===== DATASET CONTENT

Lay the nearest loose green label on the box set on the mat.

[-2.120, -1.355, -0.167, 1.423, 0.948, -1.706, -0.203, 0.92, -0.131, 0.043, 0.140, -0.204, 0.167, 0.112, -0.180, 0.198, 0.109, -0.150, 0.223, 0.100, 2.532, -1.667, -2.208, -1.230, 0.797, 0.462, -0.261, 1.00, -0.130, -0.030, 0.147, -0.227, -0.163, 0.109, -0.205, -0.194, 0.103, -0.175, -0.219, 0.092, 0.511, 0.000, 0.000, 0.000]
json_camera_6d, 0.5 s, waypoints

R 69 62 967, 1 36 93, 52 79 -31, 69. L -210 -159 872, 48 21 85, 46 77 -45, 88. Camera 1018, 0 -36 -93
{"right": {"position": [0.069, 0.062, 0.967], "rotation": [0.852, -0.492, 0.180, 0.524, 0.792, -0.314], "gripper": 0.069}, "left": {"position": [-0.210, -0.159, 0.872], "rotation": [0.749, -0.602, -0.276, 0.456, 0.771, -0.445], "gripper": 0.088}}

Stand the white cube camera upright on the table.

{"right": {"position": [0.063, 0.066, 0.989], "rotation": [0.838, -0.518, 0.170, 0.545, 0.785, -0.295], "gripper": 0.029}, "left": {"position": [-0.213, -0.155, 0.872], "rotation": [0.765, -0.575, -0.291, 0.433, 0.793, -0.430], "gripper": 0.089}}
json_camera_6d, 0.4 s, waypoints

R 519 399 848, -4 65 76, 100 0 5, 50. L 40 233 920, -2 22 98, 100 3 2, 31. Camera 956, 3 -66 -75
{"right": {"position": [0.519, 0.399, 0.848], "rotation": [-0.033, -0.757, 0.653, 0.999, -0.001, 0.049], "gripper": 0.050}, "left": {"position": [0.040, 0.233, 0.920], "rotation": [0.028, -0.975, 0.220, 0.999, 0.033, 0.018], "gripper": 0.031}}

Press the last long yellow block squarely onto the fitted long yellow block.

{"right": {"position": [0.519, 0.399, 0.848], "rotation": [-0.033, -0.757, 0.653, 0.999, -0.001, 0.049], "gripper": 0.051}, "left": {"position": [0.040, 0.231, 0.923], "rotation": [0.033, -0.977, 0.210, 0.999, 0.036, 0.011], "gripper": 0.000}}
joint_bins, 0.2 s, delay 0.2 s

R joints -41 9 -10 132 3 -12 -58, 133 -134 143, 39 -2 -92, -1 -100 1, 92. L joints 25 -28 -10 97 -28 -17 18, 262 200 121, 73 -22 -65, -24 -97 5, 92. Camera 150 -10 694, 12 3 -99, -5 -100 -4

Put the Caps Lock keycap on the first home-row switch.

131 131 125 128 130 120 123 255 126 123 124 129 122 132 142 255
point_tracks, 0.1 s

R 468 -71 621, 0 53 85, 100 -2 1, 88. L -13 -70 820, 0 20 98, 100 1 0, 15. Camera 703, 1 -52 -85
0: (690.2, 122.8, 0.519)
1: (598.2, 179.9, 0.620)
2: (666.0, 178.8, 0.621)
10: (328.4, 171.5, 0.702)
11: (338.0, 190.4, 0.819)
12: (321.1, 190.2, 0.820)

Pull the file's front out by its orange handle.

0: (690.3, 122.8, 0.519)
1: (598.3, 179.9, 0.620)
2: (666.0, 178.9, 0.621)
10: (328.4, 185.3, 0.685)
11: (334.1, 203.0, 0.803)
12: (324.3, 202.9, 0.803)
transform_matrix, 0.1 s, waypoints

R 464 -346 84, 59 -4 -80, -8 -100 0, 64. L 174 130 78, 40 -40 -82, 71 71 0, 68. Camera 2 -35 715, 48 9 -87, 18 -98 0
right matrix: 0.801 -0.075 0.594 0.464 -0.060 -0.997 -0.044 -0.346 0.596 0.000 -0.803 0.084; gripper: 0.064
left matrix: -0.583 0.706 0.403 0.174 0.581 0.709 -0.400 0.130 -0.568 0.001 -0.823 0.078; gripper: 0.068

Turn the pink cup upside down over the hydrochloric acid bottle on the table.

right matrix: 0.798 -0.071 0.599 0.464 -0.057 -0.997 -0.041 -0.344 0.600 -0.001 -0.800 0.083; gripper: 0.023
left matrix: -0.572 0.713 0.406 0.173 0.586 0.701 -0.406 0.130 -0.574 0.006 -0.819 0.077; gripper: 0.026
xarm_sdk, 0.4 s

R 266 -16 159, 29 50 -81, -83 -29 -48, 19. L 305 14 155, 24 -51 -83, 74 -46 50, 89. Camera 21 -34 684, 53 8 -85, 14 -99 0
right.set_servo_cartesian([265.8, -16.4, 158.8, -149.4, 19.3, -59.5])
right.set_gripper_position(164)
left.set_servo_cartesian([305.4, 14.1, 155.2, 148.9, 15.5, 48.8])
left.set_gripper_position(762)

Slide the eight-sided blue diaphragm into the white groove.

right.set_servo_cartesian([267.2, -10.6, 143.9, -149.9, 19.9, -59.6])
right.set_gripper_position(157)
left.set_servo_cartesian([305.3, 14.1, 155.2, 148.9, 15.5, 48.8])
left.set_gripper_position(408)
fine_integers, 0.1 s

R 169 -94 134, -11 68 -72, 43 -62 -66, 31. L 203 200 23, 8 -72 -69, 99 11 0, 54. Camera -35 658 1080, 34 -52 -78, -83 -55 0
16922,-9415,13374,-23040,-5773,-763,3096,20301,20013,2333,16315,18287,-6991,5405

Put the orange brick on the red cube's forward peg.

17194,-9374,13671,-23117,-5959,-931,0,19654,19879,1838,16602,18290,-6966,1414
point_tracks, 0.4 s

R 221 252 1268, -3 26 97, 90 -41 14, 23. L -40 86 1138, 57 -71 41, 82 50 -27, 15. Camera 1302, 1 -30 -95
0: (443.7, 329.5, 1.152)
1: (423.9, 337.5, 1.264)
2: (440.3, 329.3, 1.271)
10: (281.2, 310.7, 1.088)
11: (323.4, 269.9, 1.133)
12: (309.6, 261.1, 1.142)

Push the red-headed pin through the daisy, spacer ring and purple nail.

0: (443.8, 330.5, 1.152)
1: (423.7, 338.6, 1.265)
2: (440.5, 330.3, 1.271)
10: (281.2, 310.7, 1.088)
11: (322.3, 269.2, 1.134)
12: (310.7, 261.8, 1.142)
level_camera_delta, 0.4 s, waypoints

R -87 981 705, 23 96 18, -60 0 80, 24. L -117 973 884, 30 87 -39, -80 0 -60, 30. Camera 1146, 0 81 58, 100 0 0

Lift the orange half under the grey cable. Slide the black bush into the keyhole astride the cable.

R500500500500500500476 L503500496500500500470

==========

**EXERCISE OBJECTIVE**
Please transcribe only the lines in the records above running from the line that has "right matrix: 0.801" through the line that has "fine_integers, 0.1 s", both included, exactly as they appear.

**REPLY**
right matrix: 0.801 -0.075 0.594 0.464 -0.060 -0.997 -0.044 -0.346 0.596 0.000 -0.803 0.084; gripper: 0.064
left matrix: -0.583 0.706 0.403 0.174 0.581 0.709 -0.400 0.130 -0.568 0.001 -0.823 0.078; gripper: 0.068

Turn the pink cup upside down over the hydrochloric acid bottle on the table.

right matrix: 0.798 -0.071 0.599 0.464 -0.057 -0.997 -0.041 -0.344 0.600 -0.001 -0.800 0.083; gripper: 0.023
left matrix: -0.572 0.713 0.406 0.173 0.586 0.701 -0.406 0.130 -0.574 0.006 -0.819 0.077; gripper: 0.026
xarm_sdk, 0.4 s

R 266 -16 159, 29 50 -81, -83 -29 -48, 19. L 305 14 155, 24 -51 -83, 74 -46 50, 89. Camera 21 -34 684, 53 8 -85, 14 -99 0
right.set_servo_cartesian([265.8, -16.4, 158.8, -149.4, 19.3, -59.5])
right.set_gripper_position(164)
left.set_servo_cartesian([305.4, 14.1, 155.2, 148.9, 15.5, 48.8])
left.set_gripper_position(762)

Slide the eight-sided blue diaphragm into the white groove.

right.set_servo_cartesian([267.2, -10.6, 143.9, -149.9, 19.9, -59.6])
right.set_gripper_position(157)
left.set_servo_cartesian([305.3, 14.1, 155.2, 148.9, 15.5, 48.8])
left.set_gripper_position(408)
fine_integers, 0.1 s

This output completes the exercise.